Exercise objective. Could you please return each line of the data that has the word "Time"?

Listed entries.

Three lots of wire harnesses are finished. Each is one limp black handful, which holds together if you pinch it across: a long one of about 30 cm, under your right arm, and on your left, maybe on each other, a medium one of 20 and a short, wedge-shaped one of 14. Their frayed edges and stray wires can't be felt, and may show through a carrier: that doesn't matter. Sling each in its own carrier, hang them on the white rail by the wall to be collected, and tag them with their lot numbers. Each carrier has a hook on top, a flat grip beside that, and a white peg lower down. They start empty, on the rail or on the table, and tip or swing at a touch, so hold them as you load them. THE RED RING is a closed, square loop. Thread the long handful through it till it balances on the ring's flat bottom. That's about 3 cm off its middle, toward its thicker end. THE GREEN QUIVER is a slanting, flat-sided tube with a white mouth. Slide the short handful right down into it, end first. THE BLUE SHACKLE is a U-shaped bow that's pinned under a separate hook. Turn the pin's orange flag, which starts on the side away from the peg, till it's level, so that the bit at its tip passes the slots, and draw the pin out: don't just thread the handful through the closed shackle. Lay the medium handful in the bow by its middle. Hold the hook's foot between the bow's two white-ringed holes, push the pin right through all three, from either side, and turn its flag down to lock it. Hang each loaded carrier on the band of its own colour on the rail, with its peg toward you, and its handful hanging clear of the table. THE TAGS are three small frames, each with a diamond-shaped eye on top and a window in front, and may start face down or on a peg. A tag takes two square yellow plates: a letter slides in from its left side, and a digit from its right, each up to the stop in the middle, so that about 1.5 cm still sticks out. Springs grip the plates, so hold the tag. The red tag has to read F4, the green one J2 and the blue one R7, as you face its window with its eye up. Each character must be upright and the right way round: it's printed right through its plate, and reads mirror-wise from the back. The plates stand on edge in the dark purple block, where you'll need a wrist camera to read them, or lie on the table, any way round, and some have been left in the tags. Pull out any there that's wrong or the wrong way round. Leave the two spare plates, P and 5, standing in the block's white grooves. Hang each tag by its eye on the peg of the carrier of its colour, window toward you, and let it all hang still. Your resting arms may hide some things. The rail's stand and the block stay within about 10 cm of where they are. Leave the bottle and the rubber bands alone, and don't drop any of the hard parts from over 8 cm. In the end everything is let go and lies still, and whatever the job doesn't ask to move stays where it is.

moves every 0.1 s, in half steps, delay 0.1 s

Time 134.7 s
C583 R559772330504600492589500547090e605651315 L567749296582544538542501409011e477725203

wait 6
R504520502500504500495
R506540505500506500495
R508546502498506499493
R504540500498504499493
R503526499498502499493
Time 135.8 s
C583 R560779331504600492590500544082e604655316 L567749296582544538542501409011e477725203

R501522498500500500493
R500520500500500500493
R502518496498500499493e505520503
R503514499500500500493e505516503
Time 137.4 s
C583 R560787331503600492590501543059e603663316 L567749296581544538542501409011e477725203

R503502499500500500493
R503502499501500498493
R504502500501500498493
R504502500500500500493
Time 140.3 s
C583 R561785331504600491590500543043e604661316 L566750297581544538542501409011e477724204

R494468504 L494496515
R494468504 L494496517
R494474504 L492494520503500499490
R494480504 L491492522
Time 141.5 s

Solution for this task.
Time 134.7 s
Time 135.8 s
Time 137.4 s
Time 140.3 s
Time 141.5 s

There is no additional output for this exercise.